Your code is too pointless:
(`when` mzero) . isJust =<< runMaybeT (mapM_ f bases)
instead of simplified reading
let isHappy = isJust $ runMaybeT (mapM_ f bases) when isHappy mzero
Now let's focus on solve1 function, simplify it. An easy way to do this is to remove the MaybeT internal nun. Instead of a continuous loop that breaks when a lucky number is found, you can go the other way around and recurs only if the number is not satisfied.
In addition, you also do not need a state monad, do you? You can always replace a state with an explicit argument.
Applying these solve1 ideas now looks much better:
solve1 :: [Integer] -> IsHappyMemo Integer solve1 bases = go 2 where go i = do happyBases <- mapM (\b -> isHappy Set.empty bi) bases if and happyBases then return i else go (i+1)

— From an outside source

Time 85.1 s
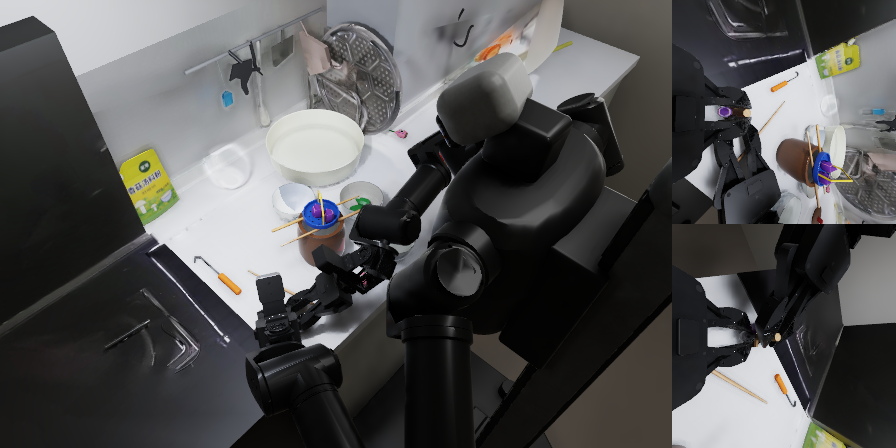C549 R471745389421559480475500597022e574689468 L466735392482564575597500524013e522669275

I would be happier with this code. The rest is your decision. My concern is that you throw away the memo cache for each subtask. Is there a reason for this?
solve :: [String] -> String solve = concat . (`evalState` Map.empty) . mapM f . zip [1 :: Integer ..] where f (idx, prob) = do s <- solve1 . map read . words $ prob return $ "Case #" ++ show idx ++ ": " ++ show s ++ "\n"
Wouldn't your solution be more effective if you reused it?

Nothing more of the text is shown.